Foley’s executioner said he was being killed in retaliation for U.S. airstrikes that have stalled the brutal group’s advance. Earlier, however, Islamic State representatives were reportedly seeking a $132 million payment for his release. The U.S. government, unlike some in Europe, is rightly refusing to pay ransoms to terrorist groups because that only encourages more kidnappings and helps finance their operations. U.S. special forces attempted to rescue him and other Americans held captive in Syria last month, but the captives had been moved.

As of late last week, 32 journalists have been killed because of their work or while on assignment, including 14 in a military conflict, says the Committee to Protect Journalists. That follows 70 last year, including 25 on a battlefield.

Doctors, meanwhile, are fighting a war against the largest Ebola outbreak in recorded history. The death toll in West Africa has topped 1,200, but the World Health Organization says the true number may be vastly higher.

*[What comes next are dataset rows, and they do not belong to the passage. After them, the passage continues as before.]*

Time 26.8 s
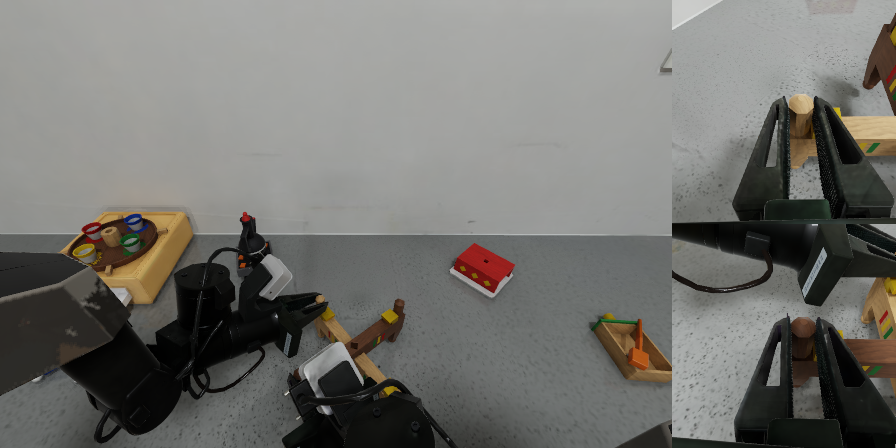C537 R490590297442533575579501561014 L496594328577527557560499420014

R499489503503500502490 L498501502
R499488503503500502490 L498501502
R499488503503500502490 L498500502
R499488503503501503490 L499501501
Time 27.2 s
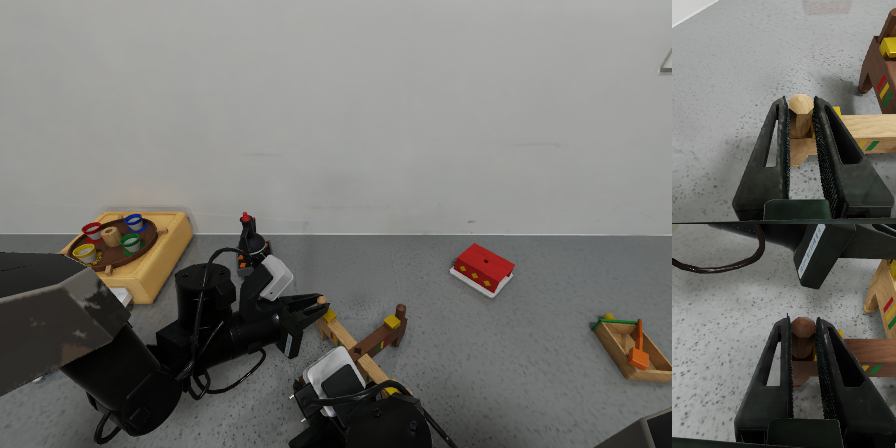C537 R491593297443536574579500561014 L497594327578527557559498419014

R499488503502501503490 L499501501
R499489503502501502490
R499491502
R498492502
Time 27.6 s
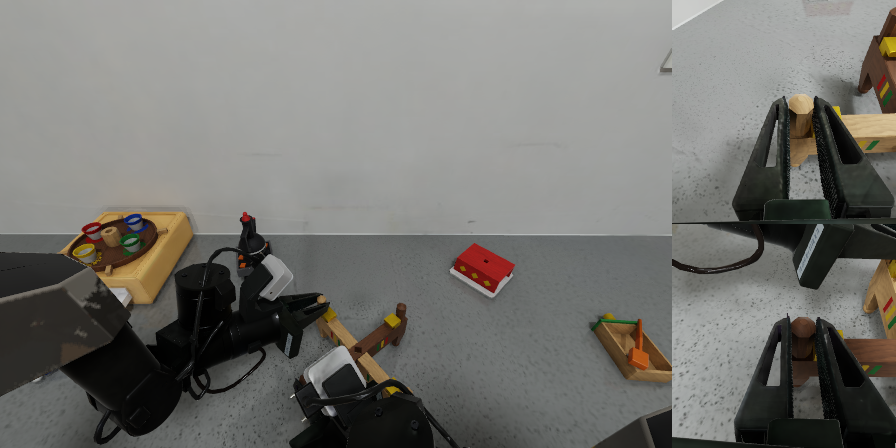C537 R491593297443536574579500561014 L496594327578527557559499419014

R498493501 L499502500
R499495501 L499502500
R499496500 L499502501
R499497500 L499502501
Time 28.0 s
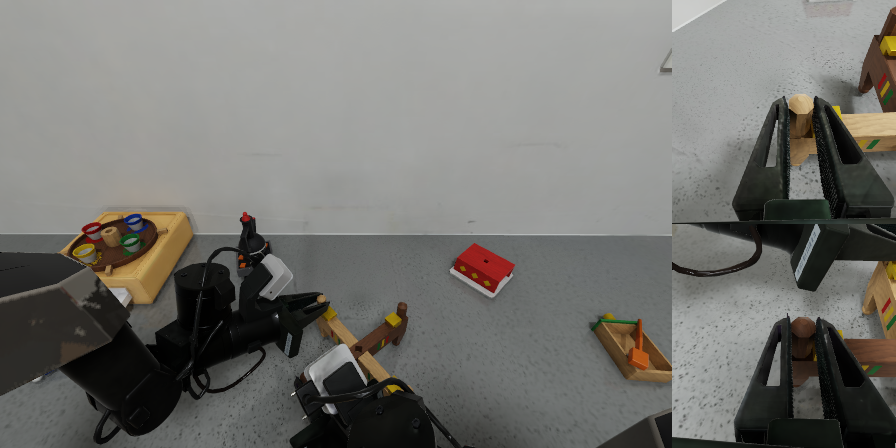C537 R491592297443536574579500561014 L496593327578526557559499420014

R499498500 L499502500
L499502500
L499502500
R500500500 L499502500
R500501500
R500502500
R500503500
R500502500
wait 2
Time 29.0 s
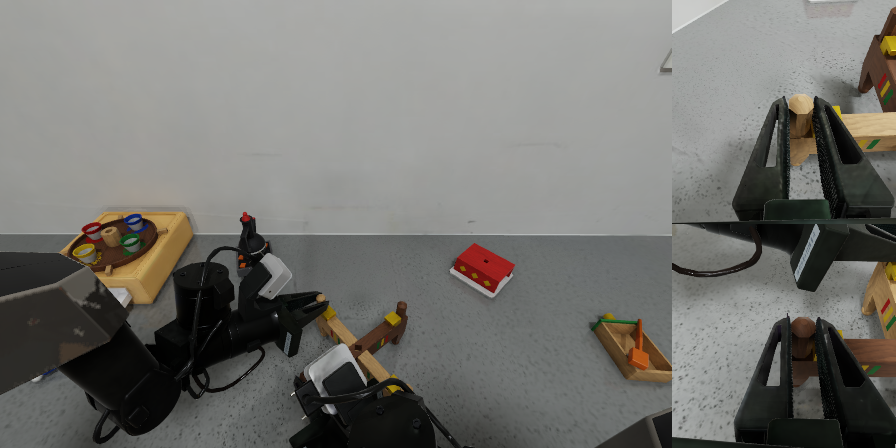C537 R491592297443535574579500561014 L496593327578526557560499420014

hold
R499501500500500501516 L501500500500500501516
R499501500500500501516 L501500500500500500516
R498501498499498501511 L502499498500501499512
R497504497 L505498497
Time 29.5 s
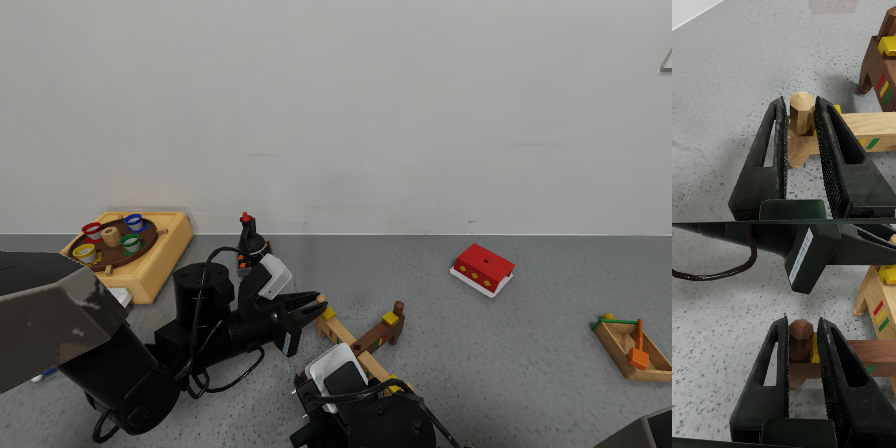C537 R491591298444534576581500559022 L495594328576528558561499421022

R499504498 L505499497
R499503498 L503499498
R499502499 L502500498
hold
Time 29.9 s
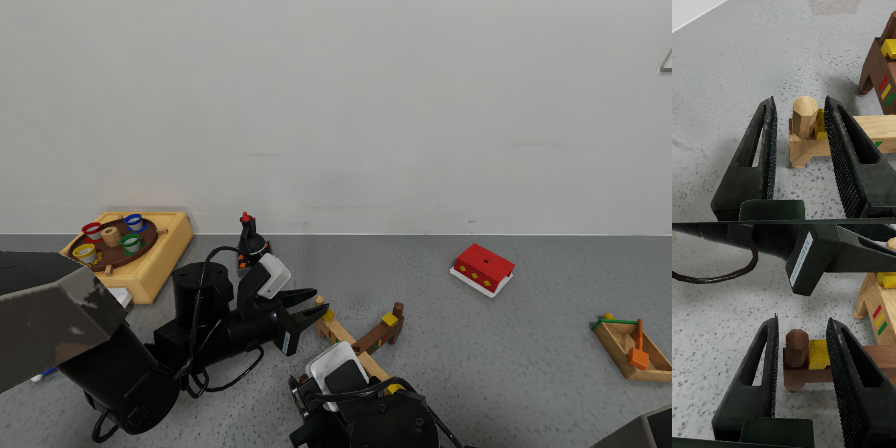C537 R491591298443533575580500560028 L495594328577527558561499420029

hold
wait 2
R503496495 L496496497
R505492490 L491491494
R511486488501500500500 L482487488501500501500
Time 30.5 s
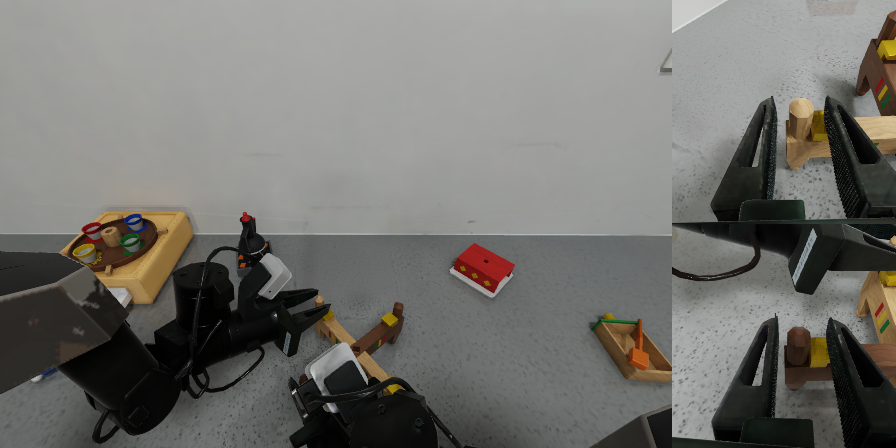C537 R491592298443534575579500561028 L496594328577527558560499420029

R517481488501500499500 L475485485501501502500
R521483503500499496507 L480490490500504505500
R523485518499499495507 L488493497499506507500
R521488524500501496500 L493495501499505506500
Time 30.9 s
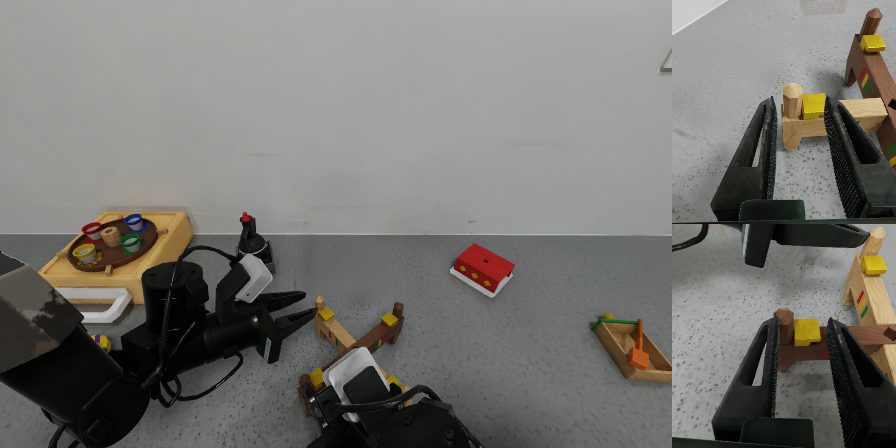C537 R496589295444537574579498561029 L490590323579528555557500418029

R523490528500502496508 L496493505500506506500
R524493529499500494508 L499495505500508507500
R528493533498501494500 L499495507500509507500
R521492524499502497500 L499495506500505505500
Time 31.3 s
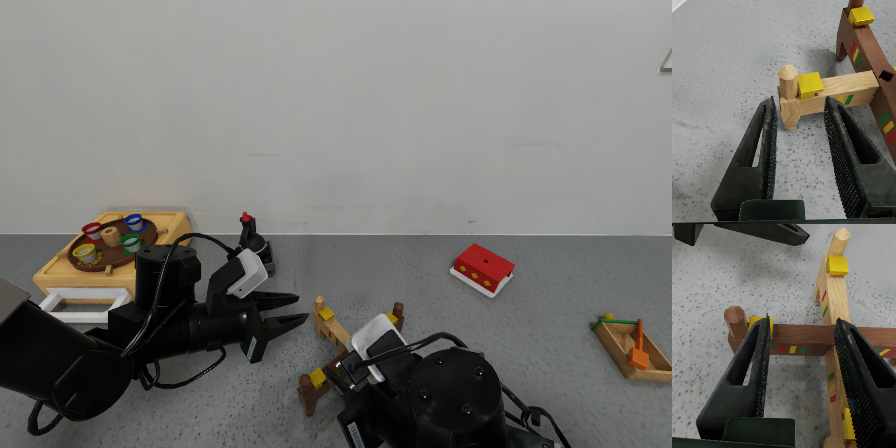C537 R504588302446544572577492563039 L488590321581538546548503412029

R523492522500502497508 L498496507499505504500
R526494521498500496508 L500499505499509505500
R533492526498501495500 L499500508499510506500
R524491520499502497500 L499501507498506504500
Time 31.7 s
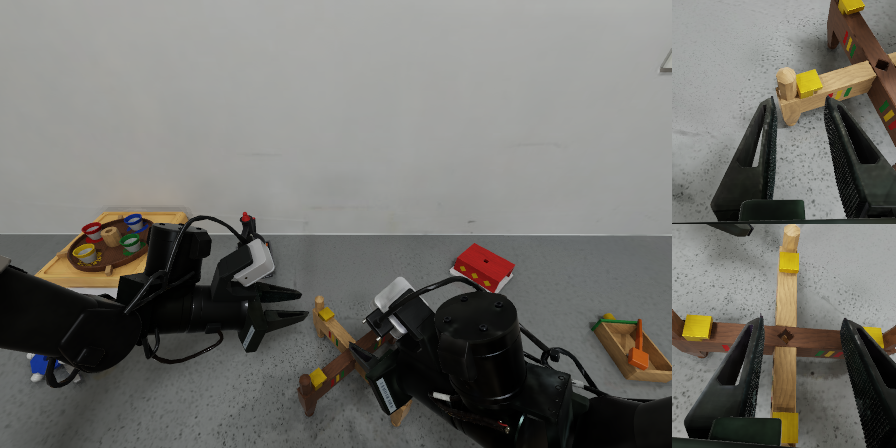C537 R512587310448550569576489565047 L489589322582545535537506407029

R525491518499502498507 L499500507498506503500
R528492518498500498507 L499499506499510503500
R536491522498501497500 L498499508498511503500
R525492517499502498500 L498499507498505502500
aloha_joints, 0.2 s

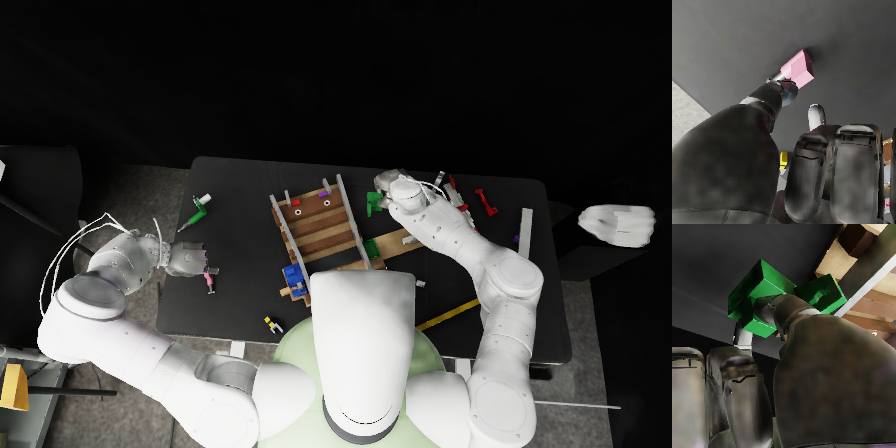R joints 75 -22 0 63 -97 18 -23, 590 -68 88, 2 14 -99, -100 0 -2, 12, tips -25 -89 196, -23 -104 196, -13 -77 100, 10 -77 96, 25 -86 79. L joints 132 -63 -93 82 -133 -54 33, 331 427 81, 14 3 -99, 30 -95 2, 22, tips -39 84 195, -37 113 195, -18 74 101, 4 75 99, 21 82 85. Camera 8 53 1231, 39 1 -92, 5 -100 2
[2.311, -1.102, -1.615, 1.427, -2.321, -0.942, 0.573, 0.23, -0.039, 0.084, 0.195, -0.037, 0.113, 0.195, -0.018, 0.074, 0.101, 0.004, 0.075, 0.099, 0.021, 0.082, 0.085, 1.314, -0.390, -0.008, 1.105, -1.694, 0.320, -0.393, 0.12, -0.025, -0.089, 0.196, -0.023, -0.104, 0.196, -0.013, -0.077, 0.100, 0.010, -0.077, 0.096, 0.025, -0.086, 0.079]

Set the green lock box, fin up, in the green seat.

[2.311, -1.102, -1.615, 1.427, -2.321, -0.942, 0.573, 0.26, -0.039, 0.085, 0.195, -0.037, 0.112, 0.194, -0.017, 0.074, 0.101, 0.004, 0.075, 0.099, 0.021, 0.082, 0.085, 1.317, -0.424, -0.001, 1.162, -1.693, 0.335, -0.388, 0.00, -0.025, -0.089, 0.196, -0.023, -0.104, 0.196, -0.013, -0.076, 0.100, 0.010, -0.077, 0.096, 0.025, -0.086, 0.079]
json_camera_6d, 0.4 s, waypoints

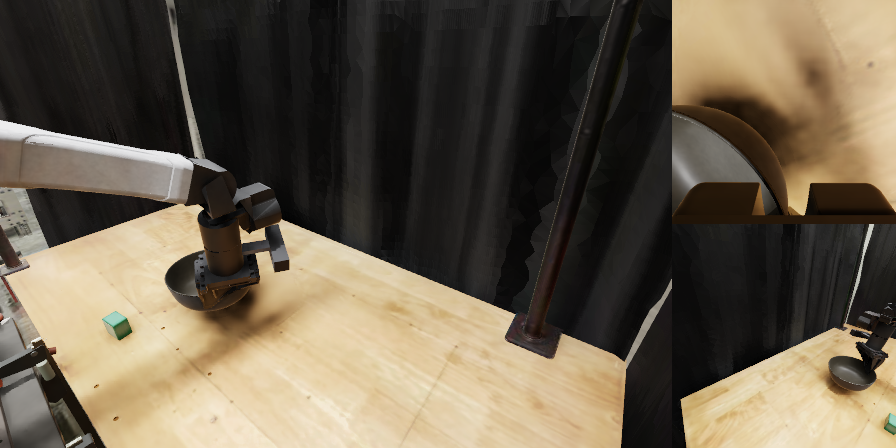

Health workers from the U.S. and Europe know the dangers, but they’re going to West Africa anyway. To heal their patients, they have to get close to the highly contagious, deadly virus. Even with the best of precautions, they sometimes get infected.

They’re also having to combat fear and threats from local residents, who blame them for the spread of the virus. Yet, these volunteers from Doctors Without Borders and other humanitarian groups are badly needed because these nations had very few doctors even before this plague, and dozens of health workers have been among the victims.

Last week, however, there was the nearly miraculous sight of Kent Brantly walking out of an Atlanta hospital. The Texas doctor had been infected in Liberia, where he had gone on a mission with Samaritan’s Purse. It took an emergency airlift, the best possible treatment for nearly three weeks and an experimental drug for him to recover.

Like many doctors — and, yes, reporters — Brantly sees his work not just as a profession, but as a calling. They are so drawn, in fact, that they are willing to put their lives on the line. We ought to be humbled by that courage.

This editorial appeared Aug. 22 in the Sacramento Bee.